Esto de la internet y sus milagros, me crucé así nomás otra vez con tu cara.


Es verdad, el tiempo cambia los rasgos, pone marcas de haber pasado. Pero adentro de los ojos eras el mismo.


¿Y será cierto que para conservar el delicado equilibrio del tiempo, hay ojos que no se deben volver a cruzar..?

viernes, 25 de julio de 2008

Depresión post canto


Mi mamá me contaba de Landriscina que hablaba de un amigo que había decidido darse muerte. Decía, "él no era una persona para este mundo. Por eso se emborrachaba. Tenía el alma demasiado grande para ese cuerpo."

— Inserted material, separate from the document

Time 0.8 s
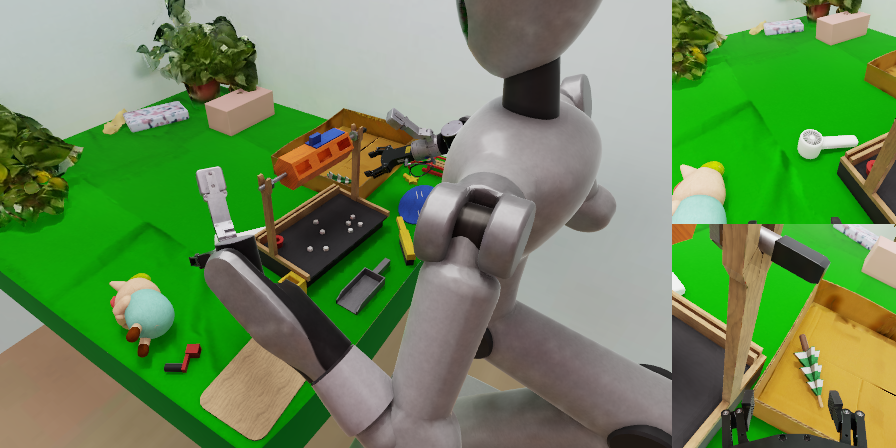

Amo la vida. Pero es difícil vivir en este cuerpo que no me deja ser parte del aire. Fundirme en ese cielo arbolado y antiguo de una isla en donde me dan ganas de sentir tanto amor hasta reventarme debajo de esa oscura infinidad tan poblada de estrellas y de luna. Descoserme cantando para entrar en la gente, tolerar un abrazo hasta sanar mis heridas.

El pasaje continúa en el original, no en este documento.